Ganesh Chaturthi (September)
At the end of the last century India saw the growth of embryonic Indian nationalism, Bal Gangadhar Tilak the foremost leader during that time started Ganesh Utsav as a social and religious function. He started with a motive to spread communal harmony. Thus, since 1882, the Ganesh Chaturthi festival has been celebrated throughout Maharashtra with community enthusiasm and participation. People from all the community participate in the celebration. It regarded as one of the most important festival of the Maharashtra region. It is a celebration of seven to ten days. Elaborate arrangements are made for lighting and decoration and Ganeshji is fervently worshipped for those seven to ten days. Lord Ganesh, the patron deity of Maharashtra, is the God of wisdom. Much before the festival the celebration starts.

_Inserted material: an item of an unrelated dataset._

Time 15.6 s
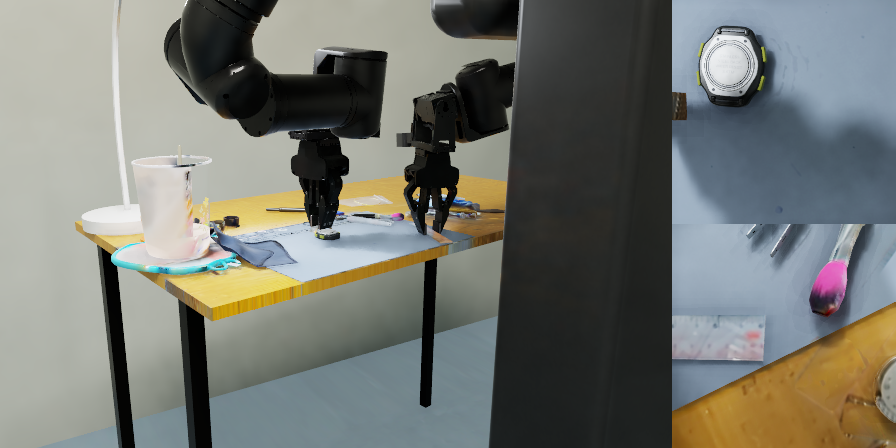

People start their preparation with great enthusiasm all over the state. This ten-day festival begins with the installation of the deity, who is then worshipped daily till the immersion on the final day.
 
Nag Panchami (July/August)
Ashtami Rohini is observed as the birthday of Lord Krishna. The day is of great importance at Guruvayur Sri Krishna Temple, Ambalapuzha Sri Krishnaswami Temple, Thrissur Thirvanmabadi Temple and in thousands of other Sri Krishna Temples in Kerala. Ashtami Rohini procession depicting scenes from the life of Lord Krishna is held all important cities, towns and villages in Kerala on the day. Special concerts, cultural programs and satsangs are also held on the day.
 
Gudi Padwa (April)
This festival marks the beginning of New Year in Maharashtra, Andhra Pradesh and parts of Karnataka. This festival is known as Gudi Padwa in Maharashtra. Gudi Padwa is considered one of the four most auspicious days in the year when people start new ventures. It is believed that Lord Brahma, created the world on this day and so he is worshipped specially at this time. Lord Vishnu too is said to have incarnated as Matsya, the fish, on this day.
 
Gokul Ashtami (September)
Gokul Ashtami is celebrated for the birth of Lord Krishna. Most devotees fast till midnight and when the birth of Lord Krishna is announced, they eat a festive preparation of rice, butter, yogurt, puris and potatoes. This meal, according to Hindu mythology, was relished by Lord Krishna and his playmates in Gokul. Young men form human pyramids to break pots of curds strung high up from buildings. In the villages, the Pola or the harvest festival is celebrated in which bullocks are bathed, decorated and taken out in a procession to the accompaniment of beating drums.
 
Narali Purnima (August)
Of all the Fairs and Festivals in Maharashtra, this is one such festival where the greater share of fervor and enthusiasm is shown by the people belonging to the coastline. It is believed that Varuna or the sea god protects the sailors from any kind of impending doom. The people religiously offer their prayers to him so that he continues doing such favors. The prime offering constitutes coconuts. It is popularly known as Shirpal or the divine fruit. This fruit is believed to be full of symbolism. It has food and drink, both of which are required for human nourishment. Apart from that, it has a hard covering which is indicative of the fact that nothing can be obtained easily; any fruit can only be enjoyed only after persistent efforts.
 
Pola (August)
Pola Festival is celebrated throughout the state of Maharashtra, in the Hindu month of Shravan (that usually coincides August). It falls on day of Pithori Amavasya (new moon day) in Shravan. The festival marks the day when farmers worship their bulls and it is from the next day only that ploughing and sowing of fields is started. On the day before Pola Festival, farmers remove 'vesan' (the rope) from the nostrils of their bull. Thereafter, they apply a paste of turmeric powder and ground nut oil, on its shoulders.
 
Dusshera (October)
Dusshera is the day when devotees worship weapons and in some regions it is customary to exchange Apta leaves. Preceding Dusshera, the Ram Lila is enacted which depicts scenes from the life of Lord Rama. On the tenth day effigies of Ravana, Meghnadh and Kumbhakarna are set on fire. Devotees decorate their houses with flowers and colored strings. In West Bengal, beautiful idols of Goddess Durga and pandals are decorated.
 
Diwali (November)
Diwali or the festival of lights is a primarily Hindu festival but it is celebrated with equal zest by Hindus, Sikhs and Jains. This colorful festival is a celebration of Good over Evil and lights, the symbol of hope are used to decorate the house. Also known as Deepavali in South India, Diwali is celebrated over 5 days during the Hindu months of Ashwayuja. Deepavali is Sanskrit means an assortment of lights. Light signifies good and darkness, Evil. The devotees light lamps as a sign of the victory of good over evil.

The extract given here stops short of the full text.